Segundo Luciana, a jurisprudência deveria se consolidar nesse sentido,
especialmente porque os advogados que defendem segurados têm tentado fazer
prevalecer as previsões da nova lei. “Se a lei for aplicada aos contratos vigentes,
o segurado é beneficiado, mas criaria uma grande insegurança jurídica para as
seguradoras.
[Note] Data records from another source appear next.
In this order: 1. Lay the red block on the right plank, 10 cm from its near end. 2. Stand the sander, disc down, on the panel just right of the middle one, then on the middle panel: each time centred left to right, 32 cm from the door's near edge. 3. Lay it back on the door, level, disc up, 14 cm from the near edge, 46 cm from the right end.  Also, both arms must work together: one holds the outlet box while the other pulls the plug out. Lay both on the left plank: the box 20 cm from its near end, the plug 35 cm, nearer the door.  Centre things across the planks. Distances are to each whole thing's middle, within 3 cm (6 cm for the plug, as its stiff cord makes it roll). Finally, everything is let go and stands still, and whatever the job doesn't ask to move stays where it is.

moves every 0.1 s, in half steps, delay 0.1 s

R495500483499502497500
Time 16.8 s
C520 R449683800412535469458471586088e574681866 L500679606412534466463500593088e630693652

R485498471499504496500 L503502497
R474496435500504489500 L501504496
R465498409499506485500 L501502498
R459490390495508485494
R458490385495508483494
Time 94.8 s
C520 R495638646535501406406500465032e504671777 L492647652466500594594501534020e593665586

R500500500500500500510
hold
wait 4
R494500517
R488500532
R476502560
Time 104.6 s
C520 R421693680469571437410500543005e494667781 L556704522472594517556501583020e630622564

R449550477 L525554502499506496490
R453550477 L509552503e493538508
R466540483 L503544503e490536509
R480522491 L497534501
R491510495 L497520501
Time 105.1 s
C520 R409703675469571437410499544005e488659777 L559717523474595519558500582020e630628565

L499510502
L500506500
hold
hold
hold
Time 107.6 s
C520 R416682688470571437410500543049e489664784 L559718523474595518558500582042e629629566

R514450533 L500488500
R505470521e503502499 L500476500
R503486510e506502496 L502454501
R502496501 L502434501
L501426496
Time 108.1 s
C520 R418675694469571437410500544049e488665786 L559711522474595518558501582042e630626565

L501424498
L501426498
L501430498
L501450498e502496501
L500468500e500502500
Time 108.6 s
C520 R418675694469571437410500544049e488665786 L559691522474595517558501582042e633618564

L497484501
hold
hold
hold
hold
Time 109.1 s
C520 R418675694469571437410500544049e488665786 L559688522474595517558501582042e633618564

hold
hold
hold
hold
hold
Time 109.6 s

Elas estão atuando de acordo com a nova lei, mas precisam saber
que os contratos serão regulados por ela apenas daqui para a frente.”
Para Luciana, com a nova lei, os segurados ganharam mais margem para
questionar as decisões das empresas, como a causa para negar uma indenização.
“O agravamento de risco já vinha sendo discutido mesmo antes do Marco Legal,
mas essa briga deve se intensificar. A jurisprudência vinha se consolidando no
sentido de que o agravamento precisa ter nexo causal com o sinistro, o que foi
reforçado pela nova lei”, afirma a advogada.
Gaya Schneider, sócia do escritório Ernesto Borges Advogados, destaca que o
prazo de 30 dias para regulação do sinistro instituído pela lei é de difícil
cumprimento para contratos de alto risco, como os rurais e os paramétricos
(relacionados a eventos naturais definidos). “Esses seguros, via de regra, levam
tempo maior, porque existe grande troca de informação, análise de documento,
perícias técnicas”, explica.
Segundo a advogada, que também é presidente da Comissão Especial de Direito
Securitário da OAB nacional, caberá ao Judiciário trazer uma interpretação “um
pouco mais extensiva” desse prazo a esse tipo de contrato.
Luiz Fernando Zenid, sócio do Donelli e Zenid Advogados, defende segurados na
Justiça e tem uma visão menos otimista sobre os efeitos benéficos da nova lei.
De acordo com ele, as seguradoras estão adaptando as apólices, mas partindo de
uma vantagem competitiva desleal sobre os consumidores.
“A seguradora enfrenta sinistros todos os dias e chega à regulação com uma
estrutura montada ao longo de anos, com reguladores próprios, peritos de
confiança e corpo jurídico especializado, tudo operando dentro de processos
internos estruturados para negar ou reduzir a indenização. Esse arsenal não vai
ser desmontado por força da lei nova", afirma ele.
Zenid também vê no agravamento de risco a principal mudança a ser examinada
pela Justiça. “Hoje, qualquer alteração no risco é usada como pretexto de
negativa pelas seguradoras, mas a lei agora exige prova do nexo causal entre o
agravamento relevante e o sinistro. Se essa lógica for aplicada com rigor, esse é
um dos pontos em que a lei pode efetivamente mudar o cenário atual.”
Filippe Vieites, sócio do WFaria Advogados, também vê a possibilidade de
questionamentos da nova exigência instituída pela lei de que a operadora
apresente um questionário sobre os riscos do segurado. A empresa só poderá
alegar omissão em relação ao que perguntou no questionário. “O problema é
óbvio para quem trabalha com isso: é impossível prever tudo, a variedade de
situações individuais dos segurados é simplesmente maior do que qualquer
questionário consegue cobrir", afirma o advogado.
De acordo com ele, no entanto, o Judiciário deve relativizar essa exigência e
diferenciar o segurado que não informou um risco por não ter sido perguntado
daquele que conhecia um risco relevante o suficiente para alterar o preço do
seguro e não informou a operadora deliberadamente. “A boa-fé objetiva do
Código Civil não desaparece porque a lei criou um questionário fechado.”